Machines will have personalities, a father tells his students and his young son who's peeping out from behind the lecture hall projector with wide enquiring eyes.
Indeed technology is the missing character in this subtle short film by cult Polish filmmaker Kryzstof Kieslowski, in which machines are seemingly capable of taking on the most essential of human roles: a computerised formula measures what's safe for a father to tell his child, a communications system conveys an absent mother's words in plain text, a camera holds on to what's essential to remember about the dead, like "The way they moved and whether they were kind."
The boy's aunt uses technology as a starting point, but is always clear in her mind about what it may deliver and what it can't: she praises the boy's accomplishments in using tech as a tool but encourages him to interpret blunt words on a computer screen in a way he can handle, possibly at the expense of The Truth, but she fills in what's missing, she comforts. The boy, like many children his age, is interested in death but his father, a scientist, and his religious aunt give different answers to his naive and insightful questions. The boy's aunt has her own teaching methods, not reliant on lecture halls and projectors, measuring instruments, she simply pulls the child in close and holds him, asking, 'What do you feel?'
'Love.' The boy answers simply. That's what is left, she says. In her reasoning this includes God.
At this point there seems to be less a disjuncture between cool science, human intuition and religion in this child's life as there is a small ideological difference between a father and aunt who are, between them, more or less the yin and yang of good parenting.
Kieslowski is one of those film-makers who can invest a single gesture with several chapters of back story: A hand slicking cologne behind an ear discretely, a homeless man's soft, bleak gaze direct to camera. The filmmaker's signs and portents come thick and fast in this short film and you'll need to be feeling strong to face the father's sleepwalk toward suffering: an infant's innocent question, 'Is he home?' Ink spilling, siren sounds. A helicopter whirring at a distance, smoke unfurling from a fire's embers, the way that corridors shrink, doors close with a clipped sound. The doors keep on closing and we watch the father struggle to not see the evidence gathering for what he already knows.
'There is no god but God' is the first in a series of ten interlinked films, named collectively Dekalog, or Ten Commandments. But, in spite of the title, if you're looking for straightforward religious fare then this film may not be for you. Each Short in the series is capable of holding several different interpretations simultaneously, and this film is no exception: God is love, in the shape of the boy's warm and intuitive aunt, but also love's opposite in the man who makes nightly fires by the lake where the children will skate later, and who stares coldly and knowingly at the viewer, wiping away a fake tear in a sinister fashion. Equally, the film could hardly be said to be a polemic about the limits of Science when the father's failure as a scientist is so singular and striking (he notes the fire, but fails to recheck his safety calculations about the thinness of the ice his child will later skate on). There is also the very human failing of a parent (the father jumps on the ice to test it for his child, but fails to listen to his own unease, ignores his own intuition of approaching danger, perhaps because he sets little store by intuition). And in emotional extremis, he finds he can't live by his own words about death, "That is it. Nothing. Then it's over." But it was early in the day when he chose those words. And he doesn't exactly have a religious conversion at the day's end. There is just the struggle.

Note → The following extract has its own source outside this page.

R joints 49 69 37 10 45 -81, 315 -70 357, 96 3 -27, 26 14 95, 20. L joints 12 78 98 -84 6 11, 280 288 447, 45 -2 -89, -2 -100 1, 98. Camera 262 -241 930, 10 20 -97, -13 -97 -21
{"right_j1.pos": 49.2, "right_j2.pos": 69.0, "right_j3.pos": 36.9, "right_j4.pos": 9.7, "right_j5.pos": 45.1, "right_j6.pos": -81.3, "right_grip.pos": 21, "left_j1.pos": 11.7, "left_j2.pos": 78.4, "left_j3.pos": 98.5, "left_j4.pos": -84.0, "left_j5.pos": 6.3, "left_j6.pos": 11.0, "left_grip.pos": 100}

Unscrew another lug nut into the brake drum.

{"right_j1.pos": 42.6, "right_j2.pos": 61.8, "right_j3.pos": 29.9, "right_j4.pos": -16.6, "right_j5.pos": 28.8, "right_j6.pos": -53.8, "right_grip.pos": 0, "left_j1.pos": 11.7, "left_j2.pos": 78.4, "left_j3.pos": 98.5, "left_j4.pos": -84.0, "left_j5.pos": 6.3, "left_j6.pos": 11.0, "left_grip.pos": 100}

Throughout the film there is somehow always the presence of a crowd: watching, panicking, sinking to its knees in prayer. There's the comfort of ritual, for the aunt, and the drawing of collective strength from something Other, and this is something which the father always seems to stand apart from somehow, he is alone. We sense a rage gathering in the father, which is exquisitely relatable to the bereaved. It feels just right, somehow, that when the boy's father finally approaches the altar it is with the aim to just tear it down, but he also seems to find a kind of solace at the place which he has just broken with his own hands.
Kieslowski hasn't constructed a religious allegory here so much as told a very human tale, filled with all the complexity and nuance which the subject of bereavement and loss deserves. In many ways this short film is ahead of its time in its consideration of how technology and humans may interact. Machines, in this telling, seem possessed of almost magical, dare I say god-like, properties. But it will be the humans in the end, with their weakness, love and broken connections, their attachments and their need for meaning, who'll drive the machines, but also interpret them, and thereby define what the machine is, what we'll do with it, how we'll frame it. What we will remember.